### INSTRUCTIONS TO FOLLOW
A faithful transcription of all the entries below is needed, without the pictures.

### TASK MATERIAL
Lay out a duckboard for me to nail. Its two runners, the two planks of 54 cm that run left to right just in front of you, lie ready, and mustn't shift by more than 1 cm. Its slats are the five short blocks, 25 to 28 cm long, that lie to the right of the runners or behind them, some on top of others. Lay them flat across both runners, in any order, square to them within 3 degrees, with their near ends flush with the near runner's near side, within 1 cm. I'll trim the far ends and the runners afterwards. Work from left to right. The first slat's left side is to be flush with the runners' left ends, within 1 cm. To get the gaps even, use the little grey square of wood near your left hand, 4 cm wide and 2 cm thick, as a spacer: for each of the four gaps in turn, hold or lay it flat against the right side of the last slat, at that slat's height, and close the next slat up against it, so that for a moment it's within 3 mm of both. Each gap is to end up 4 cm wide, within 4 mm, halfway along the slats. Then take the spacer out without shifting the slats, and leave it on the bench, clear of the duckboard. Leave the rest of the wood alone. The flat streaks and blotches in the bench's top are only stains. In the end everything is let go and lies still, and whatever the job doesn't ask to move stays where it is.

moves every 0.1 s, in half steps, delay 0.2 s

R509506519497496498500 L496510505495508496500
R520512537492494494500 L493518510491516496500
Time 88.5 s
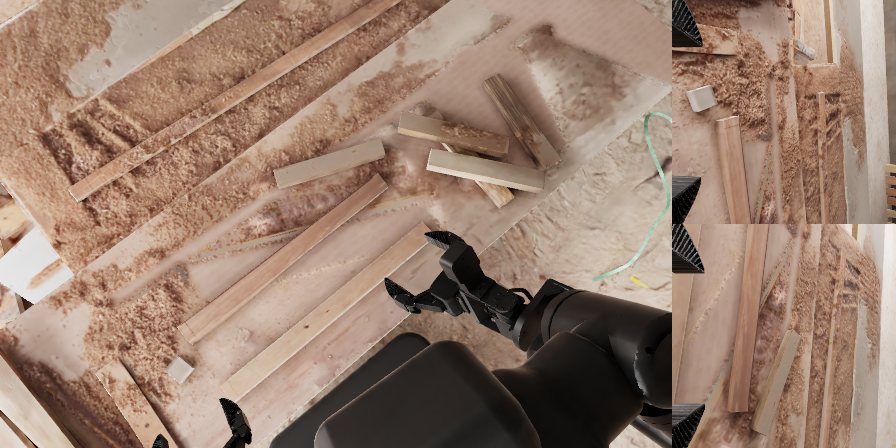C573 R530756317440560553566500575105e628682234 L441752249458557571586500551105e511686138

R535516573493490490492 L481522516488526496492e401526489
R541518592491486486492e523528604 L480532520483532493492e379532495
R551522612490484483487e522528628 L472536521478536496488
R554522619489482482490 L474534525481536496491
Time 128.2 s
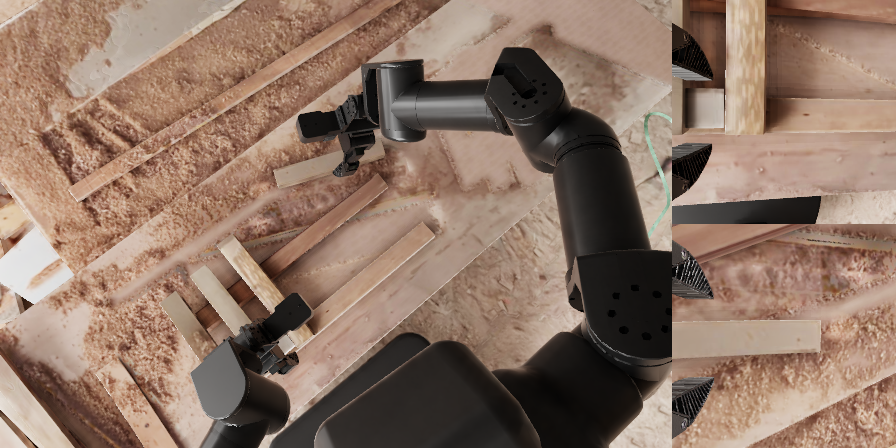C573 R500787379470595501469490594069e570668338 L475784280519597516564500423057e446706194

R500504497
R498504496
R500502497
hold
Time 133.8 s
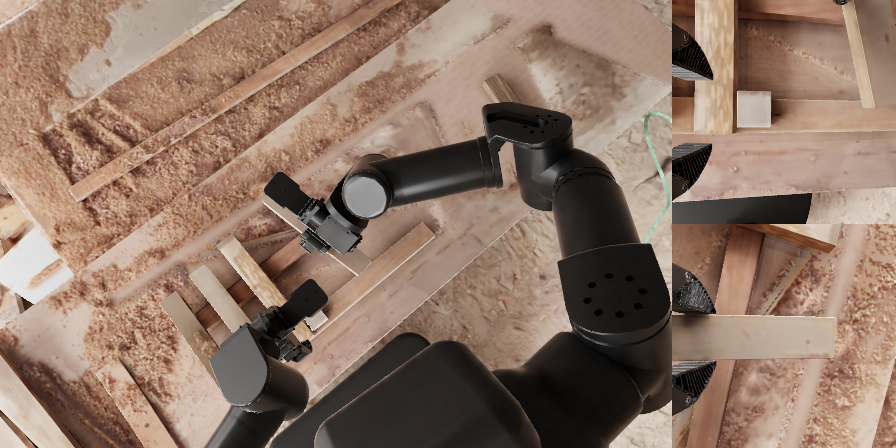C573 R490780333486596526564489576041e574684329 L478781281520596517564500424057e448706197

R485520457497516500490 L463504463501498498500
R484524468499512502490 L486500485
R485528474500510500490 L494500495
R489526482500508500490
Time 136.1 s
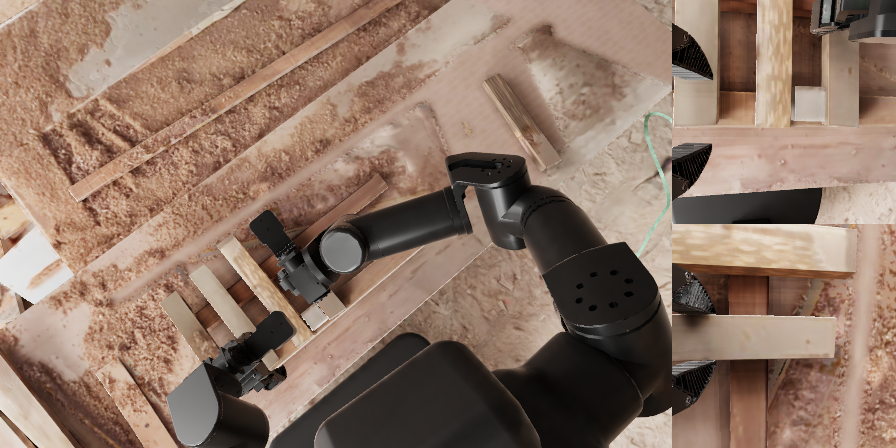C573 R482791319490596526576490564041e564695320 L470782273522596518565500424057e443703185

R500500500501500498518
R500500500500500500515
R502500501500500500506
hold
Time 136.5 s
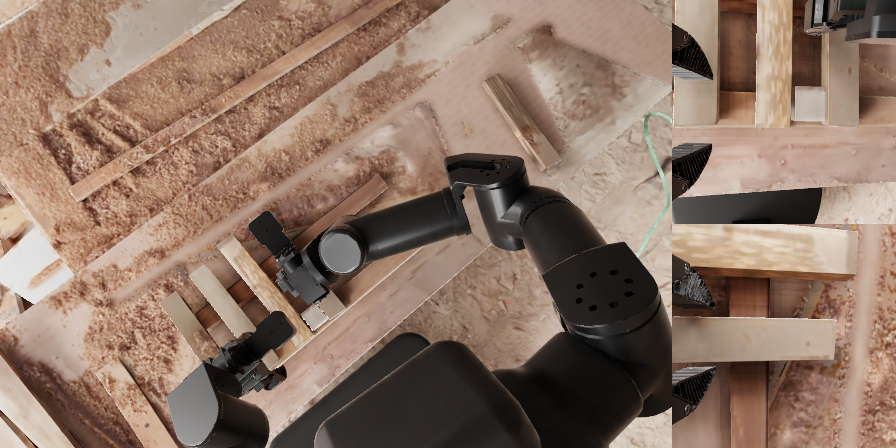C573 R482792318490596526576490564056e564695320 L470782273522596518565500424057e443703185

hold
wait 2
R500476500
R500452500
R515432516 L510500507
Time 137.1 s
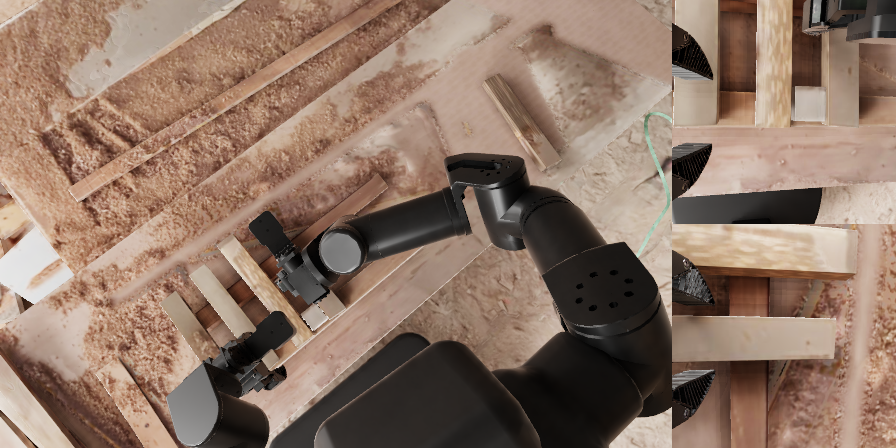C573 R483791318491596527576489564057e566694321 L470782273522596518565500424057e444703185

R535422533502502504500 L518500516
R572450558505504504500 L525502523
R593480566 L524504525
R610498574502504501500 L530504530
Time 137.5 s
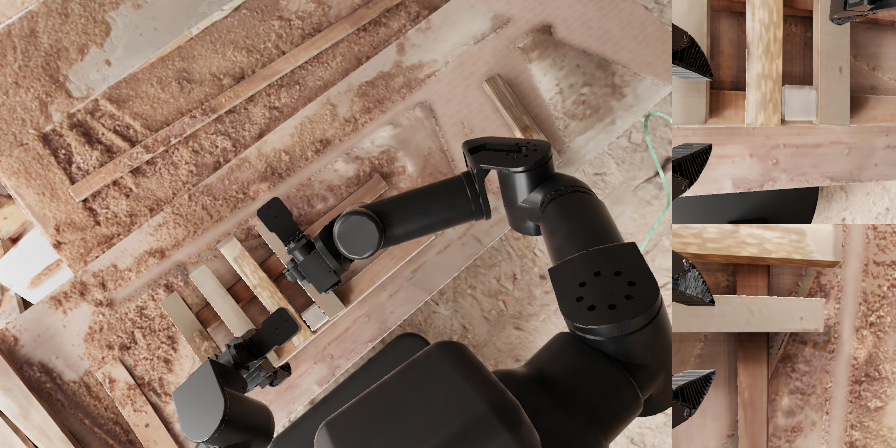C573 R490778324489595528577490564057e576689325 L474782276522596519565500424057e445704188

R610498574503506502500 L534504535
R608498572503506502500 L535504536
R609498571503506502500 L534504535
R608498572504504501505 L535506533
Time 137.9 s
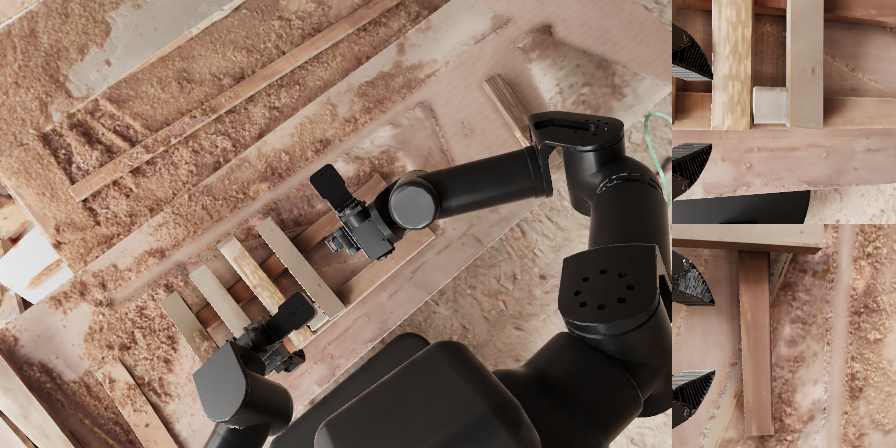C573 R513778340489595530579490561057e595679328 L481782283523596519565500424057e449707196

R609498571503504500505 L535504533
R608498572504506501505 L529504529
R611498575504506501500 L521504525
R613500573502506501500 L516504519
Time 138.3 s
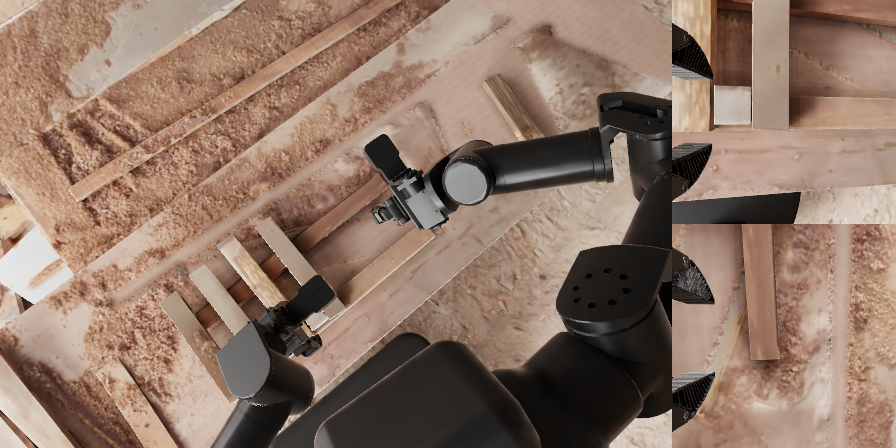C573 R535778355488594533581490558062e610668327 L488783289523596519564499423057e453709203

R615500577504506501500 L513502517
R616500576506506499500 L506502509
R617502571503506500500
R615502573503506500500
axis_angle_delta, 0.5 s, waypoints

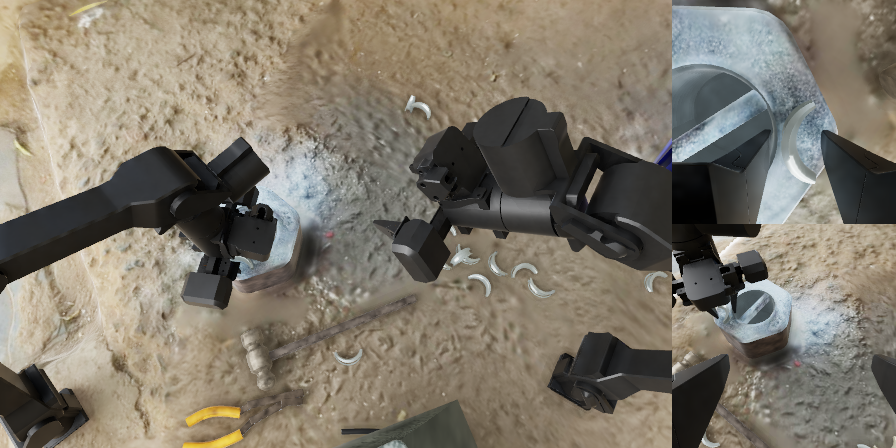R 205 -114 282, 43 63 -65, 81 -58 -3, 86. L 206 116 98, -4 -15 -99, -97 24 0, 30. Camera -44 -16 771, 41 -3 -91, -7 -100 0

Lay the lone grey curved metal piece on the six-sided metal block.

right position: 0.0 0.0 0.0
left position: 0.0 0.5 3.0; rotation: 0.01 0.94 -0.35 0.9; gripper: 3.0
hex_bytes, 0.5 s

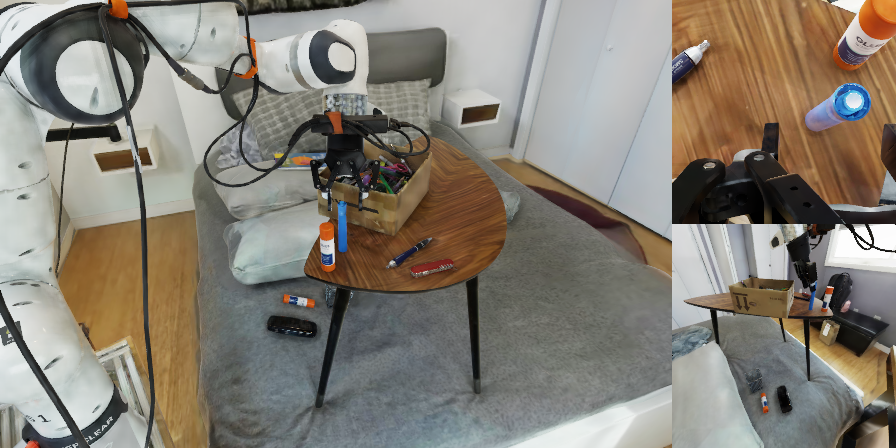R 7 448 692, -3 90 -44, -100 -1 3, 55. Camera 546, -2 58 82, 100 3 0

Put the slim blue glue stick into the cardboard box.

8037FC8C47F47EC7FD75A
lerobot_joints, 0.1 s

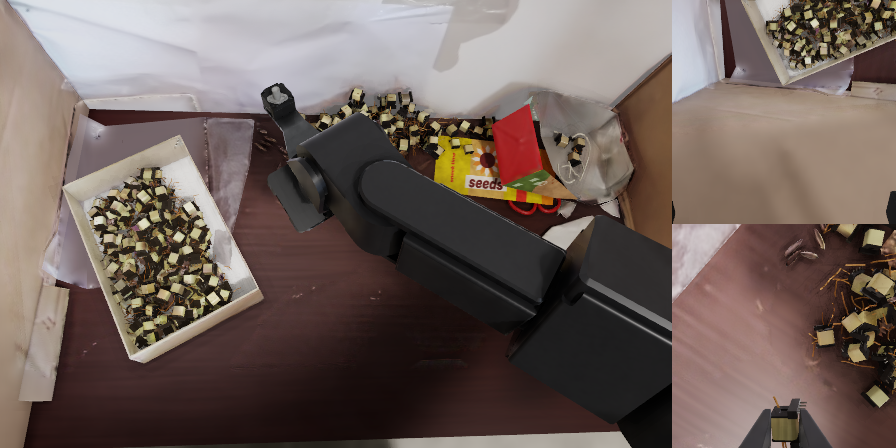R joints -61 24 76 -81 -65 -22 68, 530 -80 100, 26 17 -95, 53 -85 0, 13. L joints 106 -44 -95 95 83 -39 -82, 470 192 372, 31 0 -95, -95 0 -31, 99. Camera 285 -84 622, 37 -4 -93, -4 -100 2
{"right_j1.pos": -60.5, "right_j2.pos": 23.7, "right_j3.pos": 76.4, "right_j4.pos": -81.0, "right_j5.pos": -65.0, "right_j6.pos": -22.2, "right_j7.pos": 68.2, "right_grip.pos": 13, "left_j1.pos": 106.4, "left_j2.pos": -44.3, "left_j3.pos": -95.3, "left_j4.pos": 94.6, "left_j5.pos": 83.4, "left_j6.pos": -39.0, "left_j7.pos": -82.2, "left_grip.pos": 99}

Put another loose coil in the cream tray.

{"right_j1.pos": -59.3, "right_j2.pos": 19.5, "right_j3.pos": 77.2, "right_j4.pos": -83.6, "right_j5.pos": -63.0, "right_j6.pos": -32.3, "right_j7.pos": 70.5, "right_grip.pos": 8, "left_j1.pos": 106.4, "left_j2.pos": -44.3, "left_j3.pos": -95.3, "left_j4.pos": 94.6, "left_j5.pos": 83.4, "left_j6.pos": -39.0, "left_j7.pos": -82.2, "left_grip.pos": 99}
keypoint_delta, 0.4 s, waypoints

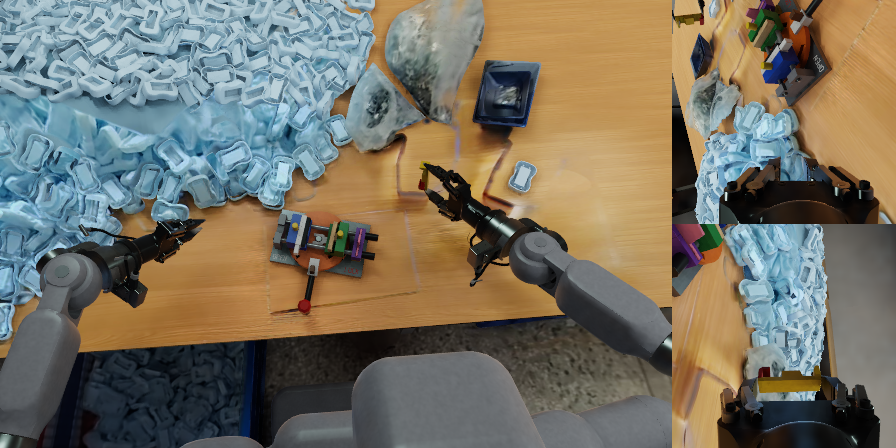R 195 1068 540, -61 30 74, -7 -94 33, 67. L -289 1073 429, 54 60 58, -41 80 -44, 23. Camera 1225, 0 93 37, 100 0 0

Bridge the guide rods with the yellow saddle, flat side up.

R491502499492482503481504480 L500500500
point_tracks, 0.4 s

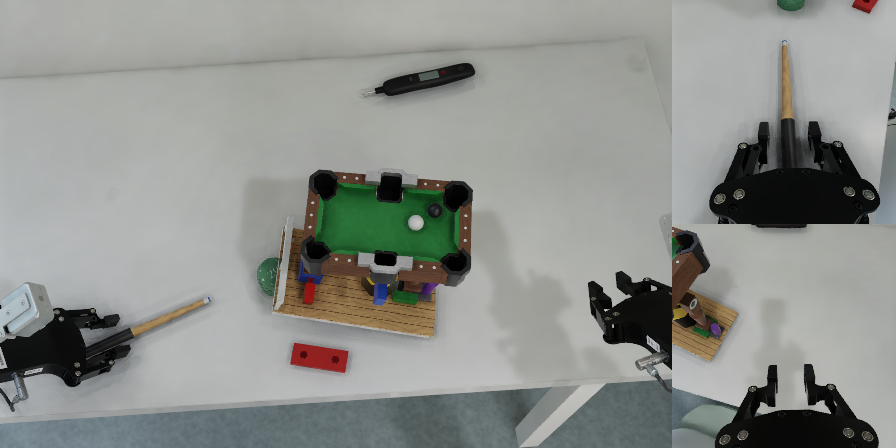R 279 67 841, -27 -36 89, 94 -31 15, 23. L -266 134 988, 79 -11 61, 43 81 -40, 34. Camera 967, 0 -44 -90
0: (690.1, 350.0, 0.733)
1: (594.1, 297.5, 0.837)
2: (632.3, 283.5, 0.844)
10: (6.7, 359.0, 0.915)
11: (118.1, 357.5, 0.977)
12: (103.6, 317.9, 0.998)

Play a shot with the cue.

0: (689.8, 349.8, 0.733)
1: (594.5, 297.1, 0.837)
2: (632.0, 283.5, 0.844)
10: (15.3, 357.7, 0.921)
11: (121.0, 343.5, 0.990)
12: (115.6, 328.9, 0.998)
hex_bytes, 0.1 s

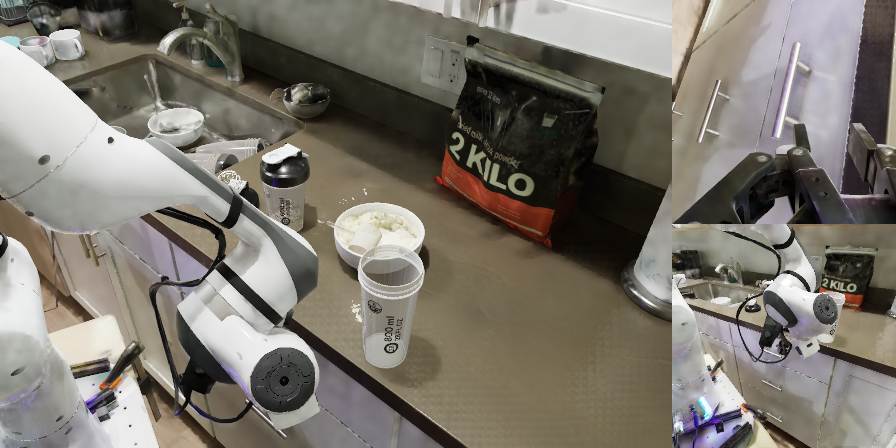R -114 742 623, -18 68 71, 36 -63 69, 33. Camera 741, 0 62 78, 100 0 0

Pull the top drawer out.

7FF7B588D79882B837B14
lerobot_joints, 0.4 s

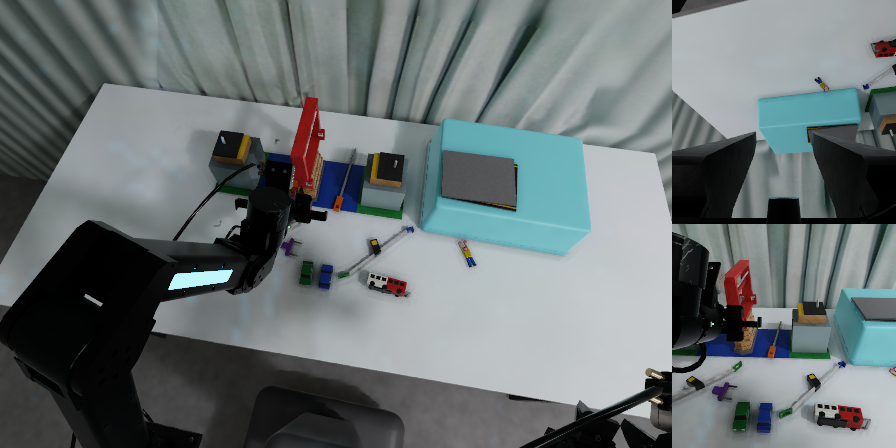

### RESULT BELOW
Lay out a duckboard for me to nail. Its two runners, the two planks of 54 cm that run left to right just in front of you, lie ready, and mustn't shift by more than 1 cm. Its slats are the five short blocks, 25 to 28 cm long, that lie to the right of the runners or behind them, some on top of others. Lay them flat across both runners, in any order, square to them within 3 degrees, with their near ends flush with the near runner's near side, within 1 cm. I'll trim the far ends and the runners afterwards. Work from left to right. The first slat's left side is to be flush with the runners' left ends, within 1 cm. To get the gaps even, use the little grey square of wood near your left hand, 4 cm wide and 2 cm thick, as a spacer: for each of the four gaps in turn, hold or lay it flat against the right side of the last slat, at that slat's height, and close the next slat up against it, so that for a moment it's within 3 mm of both. Each gap is to end up 4 cm wide, within 4 mm, halfway along the slats. Then take the spacer out without shifting the slats, and leave it on the bench, clear of the duckboard. Leave the rest of the wood alone. The flat streaks and blotches in the bench's top are only stains. In the end everything is let go and lies still, and whatever the job doesn't ask to move stays where it is.

moves every 0.1 s, in half steps, delay 0.2 s

R509506519497496498500 L496510505495508496500
R520512537492494494500 L493518510491516496500
Time 88.5 s
C573 R530756317440560553566500575105e628682234 L441752249458557571586500551105e511686138

R535516573493490490492 L481522516488526496492e401526489
R541518592491486486492e523528604 L480532520483532493492e379532495
R551522612490484483487e522528628 L472536521478536496488
R554522619489482482490 L474534525481536496491
Time 128.2 s
C573 R500787379470595501469490594069e570668338 L475784280519597516564500423057e446706194

R500504497
R498504496
R500502497
hold
Time 133.8 s
C573 R490780333486596526564489576041e574684329 L478781281520596517564500424057e448706197

R485520457497516500490 L463504463501498498500
R484524468499512502490 L486500485
R485528474500510500490 L494500495
R489526482500508500490
Time 136.1 s
C573 R482791319490596526576490564041e564695320 L470782273522596518565500424057e443703185

R500500500501500498518
R500500500500500500515
R502500501500500500506
hold
Time 136.5 s
C573 R482792318490596526576490564056e564695320 L470782273522596518565500424057e443703185

hold
wait 2
R500476500
R500452500
R515432516 L510500507
Time 137.1 s
C573 R483791318491596527576489564057e566694321 L470782273522596518565500424057e444703185

R535422533502502504500 L518500516
R572450558505504504500 L525502523
R593480566 L524504525
R610498574502504501500 L530504530
Time 137.5 s
C573 R490778324489595528577490564057e576689325 L474782276522596519565500424057e445704188

R610498574503506502500 L534504535
R608498572503506502500 L535504536
R609498571503506502500 L534504535
R608498572504504501505 L535506533
Time 137.9 s
C573 R513778340489595530579490561057e595679328 L481782283523596519565500424057e449707196

R609498571503504500505 L535504533
R608498572504506501505 L529504529
R611498575504506501500 L521504525
R613500573502506501500 L516504519
Time 138.3 s
C573 R535778355488594533581490558062e610668327 L488783289523596519564499423057e453709203

R615500577504506501500 L513502517
R616500576506506499500 L506502509
R617502571503506500500
R615502573503506500500
axis_angle_delta, 0.5 s, waypoints

R 205 -114 282, 43 63 -65, 81 -58 -3, 86. L 206 116 98, -4 -15 -99, -97 24 0, 30. Camera -44 -16 771, 41 -3 -91, -7 -100 0

Lay the lone grey curved metal piece on the six-sided metal block.

right position: 0.0 0.0 0.0
left position: 0.0 0.5 3.0; rotation: 0.01 0.94 -0.35 0.9; gripper: 3.0
hex_bytes, 0.5 s

R 7 448 692, -3 90 -44, -100 -1 3, 55. Camera 546, -2 58 82, 100 3 0

Put the slim blue glue stick into the cardboard box.

8037FC8C47F47EC7FD75A
lerobot_joints, 0.1 s

R joints -61 24 76 -81 -65 -22 68, 530 -80 100, 26 17 -95, 53 -85 0, 13. L joints 106 -44 -95 95 83 -39 -82, 470 192 372, 31 0 -95, -95 0 -31, 99. Camera 285 -84 622, 37 -4 -93, -4 -100 2
{"right_j1.pos": -60.5, "right_j2.pos": 23.7, "right_j3.pos": 76.4, "right_j4.pos": -81.0, "right_j5.pos": -65.0, "right_j6.pos": -22.2, "right_j7.pos": 68.2, "right_grip.pos": 13, "left_j1.pos": 106.4, "left_j2.pos": -44.3, "left_j3.pos": -95.3, "left_j4.pos": 94.6, "left_j5.pos": 83.4, "left_j6.pos": -39.0, "left_j7.pos": -82.2, "left_grip.pos": 99}

Put another loose coil in the cream tray.

{"right_j1.pos": -59.3, "right_j2.pos": 19.5, "right_j3.pos": 77.2, "right_j4.pos": -83.6, "right_j5.pos": -63.0, "right_j6.pos": -32.3, "right_j7.pos": 70.5, "right_grip.pos": 8, "left_j1.pos": 106.4, "left_j2.pos": -44.3, "left_j3.pos": -95.3, "left_j4.pos": 94.6, "left_j5.pos": 83.4, "left_j6.pos": -39.0, "left_j7.pos": -82.2, "left_grip.pos": 99}
keypoint_delta, 0.4 s, waypoints

R 195 1068 540, -61 30 74, -7 -94 33, 67. L -289 1073 429, 54 60 58, -41 80 -44, 23. Camera 1225, 0 93 37, 100 0 0

Bridge the guide rods with the yellow saddle, flat side up.

R491502499492482503481504480 L500500500
point_tracks, 0.4 s

R 279 67 841, -27 -36 89, 94 -31 15, 23. L -266 134 988, 79 -11 61, 43 81 -40, 34. Camera 967, 0 -44 -90
0: (690.1, 350.0, 0.733)
1: (594.1, 297.5, 0.837)
2: (632.3, 283.5, 0.844)
10: (6.7, 359.0, 0.915)
11: (118.1, 357.5, 0.977)
12: (103.6, 317.9, 0.998)

Play a shot with the cue.

0: (689.8, 349.8, 0.733)
1: (594.5, 297.1, 0.837)
2: (632.0, 283.5, 0.844)
10: (15.3, 357.7, 0.921)
11: (121.0, 343.5, 0.990)
12: (115.6, 328.9, 0.998)
hex_bytes, 0.1 s

R -114 742 623, -18 68 71, 36 -63 69, 33. Camera 741, 0 62 78, 100 0 0

Pull the top drawer out.

7FF7B588D79882B837B14
lerobot_joints, 0.4 s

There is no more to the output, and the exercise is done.